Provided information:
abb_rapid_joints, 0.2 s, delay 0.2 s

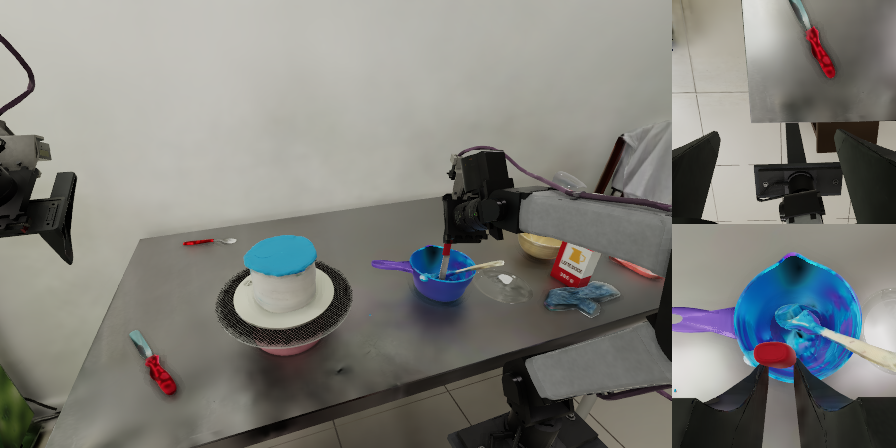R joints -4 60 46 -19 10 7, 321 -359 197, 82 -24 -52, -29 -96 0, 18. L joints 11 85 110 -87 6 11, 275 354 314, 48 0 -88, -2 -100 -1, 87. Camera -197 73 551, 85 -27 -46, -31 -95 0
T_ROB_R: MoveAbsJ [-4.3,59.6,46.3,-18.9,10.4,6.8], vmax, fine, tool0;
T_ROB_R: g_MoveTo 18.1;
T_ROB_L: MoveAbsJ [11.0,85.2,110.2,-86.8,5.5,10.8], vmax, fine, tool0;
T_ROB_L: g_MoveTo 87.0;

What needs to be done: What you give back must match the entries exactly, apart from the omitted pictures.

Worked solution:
abb_rapid_joints, 0.2 s, delay 0.2 s

R joints -4 60 46 -19 10 7, 321 -359 197, 82 -24 -52, -29 -96 0, 18. L joints 11 85 110 -87 6 11, 275 354 314, 48 0 -88, -2 -100 -1, 87. Camera -197 73 551, 85 -27 -46, -31 -95 0
T_ROB_R: MoveAbsJ [-4.3,59.6,46.3,-18.9,10.4,6.8], vmax, fine, tool0;
T_ROB_R: g_MoveTo 18.1;
T_ROB_L: MoveAbsJ [11.0,85.2,110.2,-86.8,5.5,10.8], vmax, fine, tool0;
T_ROB_L: g_MoveTo 87.0;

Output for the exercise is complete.